Abstract Wood has a large number of hydrophilic groups and pore structures, with strong moisture and water absorption abilities, and is prone to problems such as deformation, cracking, and discoloration. In order to improve this phenomenon, surface modification of wood has always been a hot topic in wood science research. To address the problem of poor water resistance of wood, the organic-inorganic hybrid superhydrophobic layer was constructed bionically on wood substrate by dipping coating method or spraying method based on the principle of lotus leaf effect, using inorganic fillers such as nano-silica/organosilicone oil and transparent polymer of water-based acrylic varnish as organic matrix. In this study, monodisperse nanometer-sized SiO2 microspheres were prepared via the Stöber method and the wood surface was modified by self-assembly of a solution.
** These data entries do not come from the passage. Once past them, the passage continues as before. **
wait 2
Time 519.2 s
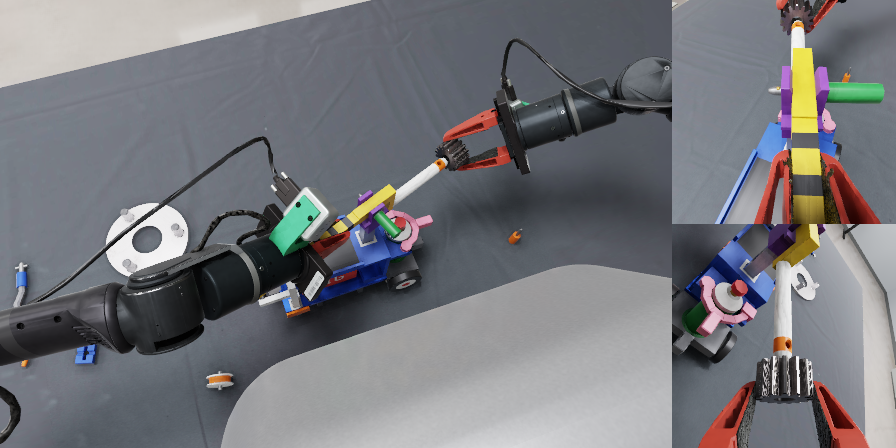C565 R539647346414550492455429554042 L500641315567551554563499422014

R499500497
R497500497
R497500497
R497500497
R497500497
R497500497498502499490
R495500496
Then, the prepared modified nanoparticles SiO2/PDMS mixture solution was alternately and cyclically coated on the surface of the wood to obtain SiO2/PDMS in situ organic-inorganic hybrid modified wood samples. The results showed that the porous structure of the white wax wood surface was fully covered by SiO2/PDMS in situ organic-inorganic hybrid coating polymer after coating, forming a dense protective layer. SiO2/PDMS in situ organic-inorganic hybrid modified wood samples not only did not change the original color and texture of the white wax wood material, but also had a contact angle greater than 150° for the surfaces of 7 common droplets (deionized water, tea, cola, juice, vinegar, ink, red wine), indicating that introducing a SiO2/PDMS organic-inorganic hybrid coating to modify the wood surface can endow the wood with good superhydrophobic properties. This is mainly because the hydroxyl groups in the SiO2/PDMS in situ organic-inorganic hybrid coating deposited on the wood surface are combined with the hydroxyl groups on the wood surface, reducing the number of hydroxyl groups on the surface. In addition, the presence of long-chain fluorinated polymers also increases the hydrophobicity of the wood surface.